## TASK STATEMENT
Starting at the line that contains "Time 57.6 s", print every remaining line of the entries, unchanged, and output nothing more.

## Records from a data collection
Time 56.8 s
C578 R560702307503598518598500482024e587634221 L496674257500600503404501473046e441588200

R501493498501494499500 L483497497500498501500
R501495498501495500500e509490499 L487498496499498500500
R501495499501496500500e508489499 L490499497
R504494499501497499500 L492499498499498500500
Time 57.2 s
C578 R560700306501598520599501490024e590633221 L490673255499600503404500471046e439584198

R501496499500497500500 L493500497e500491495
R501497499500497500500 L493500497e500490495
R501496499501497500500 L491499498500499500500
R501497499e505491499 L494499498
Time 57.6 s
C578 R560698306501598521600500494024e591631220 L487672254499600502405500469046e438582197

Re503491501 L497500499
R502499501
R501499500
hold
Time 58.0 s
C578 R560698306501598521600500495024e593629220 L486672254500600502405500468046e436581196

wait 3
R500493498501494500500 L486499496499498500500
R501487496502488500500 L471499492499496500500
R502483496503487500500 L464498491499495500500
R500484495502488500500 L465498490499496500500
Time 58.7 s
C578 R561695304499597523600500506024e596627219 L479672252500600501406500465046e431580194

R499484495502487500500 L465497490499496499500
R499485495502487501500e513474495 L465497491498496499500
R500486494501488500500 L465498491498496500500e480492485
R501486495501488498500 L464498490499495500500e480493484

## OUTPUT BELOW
Time 57.6 s
C578 R560698306501598521600500494024e591631220 L487672254499600502405500469046e438582197

Re503491501 L497500499
R502499501
R501499500
hold
Time 58.0 s
C578 R560698306501598521600500495024e593629220 L486672254500600502405500468046e436581196

wait 3
R500493498501494500500 L486499496499498500500
R501487496502488500500 L471499492499496500500
R502483496503487500500 L464498491499495500500
R500484495502488500500 L465498490499496500500
Time 58.7 s
C578 R561695304499597523600500506024e596627219 L479672252500600501406500465046e431580194

R499484495502487500500 L465497490499496499500
R499485495502487501500e513474495 L465497491498496499500
R500486494501488500500 L465498491498496500500e480492485
R501486495501488498500 L464498490499495500500e480493484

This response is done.